Paranormal experts hold the general consensus that entities drain batteries when they attempt to materialize or their presence is near. One evening after 6 p.m., when Cerna had the dubious luck of having the entire building to himself and was working in his office, he heard doors opening and closing down the hallway as though every occupant on the floor decided to leave their offices simultaneously.
“I got up and looked down the hall, and it was empty,” he reported.
The unflappable Cerna decided to make his way down the hall to try to open each door only to find all of them not only closed but also locked tight.
“I thought maybe it was time for me to leave, also,” he said.
Cerna recounted the experiences of a young graduate student who was there alone one night working late on the fourth floor, the site of the old operating room. The graduate student told Cerna that the radio suddenly began blaring in the silence of the room. The young man tried to turn it off, but it kept playing, even after it had been unplugged.
Another graduate student was alone working there at night when Cerna got a phone call at home. When he answered the ring, the graduate student cried, “You’re home!” Cerna asked her why she was so surprised. The young lady replied, “Someone from your office here keeps calling me.”
Added to the paranormal potpourri of haunted radios, phones and doors is “The Elevator.” Mike Atencio, an instructor of Louisiana Tech’s course Paranormal Investigation as a Hobby, was informed by repairmen that the elevator has a long and storied history of going to the fourth floor and then down to the first (site of the old morgue) on its own. No offices are located on the fourth floor, yet the elevator treks there continually. Although unsuspecting riders may select a different floor, the elevator habitually makes its way to the fourth floor, then back down to the first.
Biomedical Engineering Building, Louisiana Tech University, 711 St. Vienna Street, Ruston
PROFILE
The legend of Juju
“Juju” is a word of West African origin, derived from the French “joujou,” meaning “toy.” Jujus were venerated by West African native tribes as a kind of fetish, amulet or charm. They were often placed near possessions or hung upon a stick as a means of protection.
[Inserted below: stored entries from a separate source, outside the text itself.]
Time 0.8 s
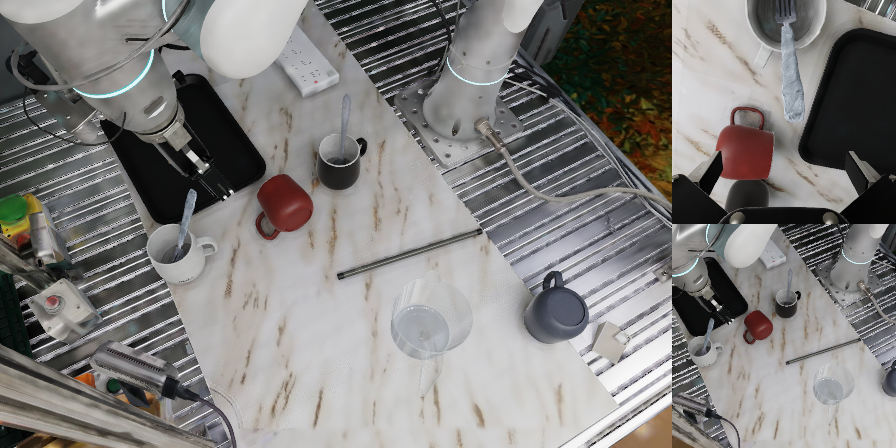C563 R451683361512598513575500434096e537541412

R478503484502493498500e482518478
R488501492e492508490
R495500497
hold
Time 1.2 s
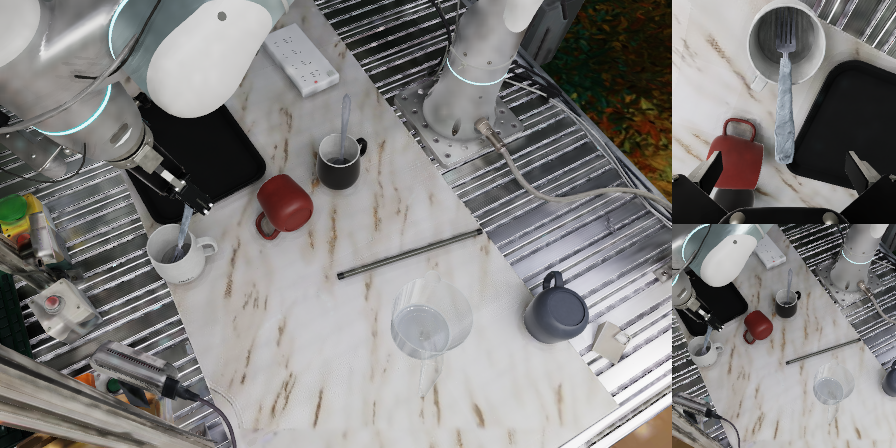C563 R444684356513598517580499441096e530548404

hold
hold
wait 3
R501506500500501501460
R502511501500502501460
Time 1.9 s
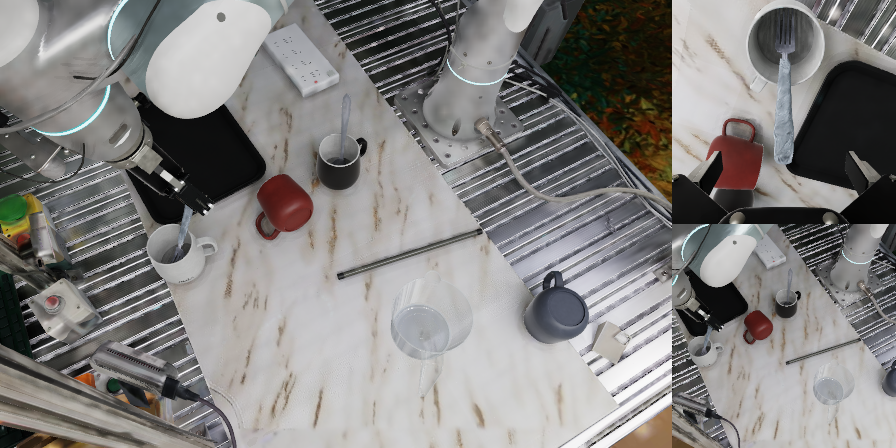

In the Bossier area, Juju is the name of a character in a widely shared urban legend, a former slave who lived there and met a horrific fate in what is now a very green and isolated area called Juju Road. The slave was supposedly accused of improper behavior with a white girl and was hung from a tree near Juju Road. Another story says that he killed two children fishing on a nearby bridge and was executed for his evil act. Juju’s hanging tree stretches over the road, and many a time his dangling body has been sighted as it sways from the gnarled tree branch.
Teenagers who congregate in the out-of-the-way place after football games have had the living daylights scared out of them by Juju. A group of teens in companion cars reported that one night they heard a tree branch break nearby; when they turned in the direction of the sound, all of them stated they saw a black man hanging from the tree, his head leaning down at an odd angle in the direction of the river. The group fled the area posthaste but, in the time-honored tradition of triple-dog-dare-you teenagers, returned to the scene of the hanging. One car led, and the other followed. The driver of the second car saw the car ahead of her swerve suddenly. Unable to stop in time, she drove straight through the black man standing in the road ahead of her. A rope hung around his neck. No trace of his body was found. The little band of ghost-sighters never returned to Juju Road. Likewise permanently frightened away is another band of teens that claimed to have seen phantom Ku Klux Klan members with flaming torches striding across the field toward Juju’s hanging tree. Somewhere added into all of the paranormal mix are the eyewitness accounts of a phantom police cruiser who travels down Juju Road sans driver.
Of course, the possibility that parents have employed holograph experts to work in the secluded area at night should not be excluded.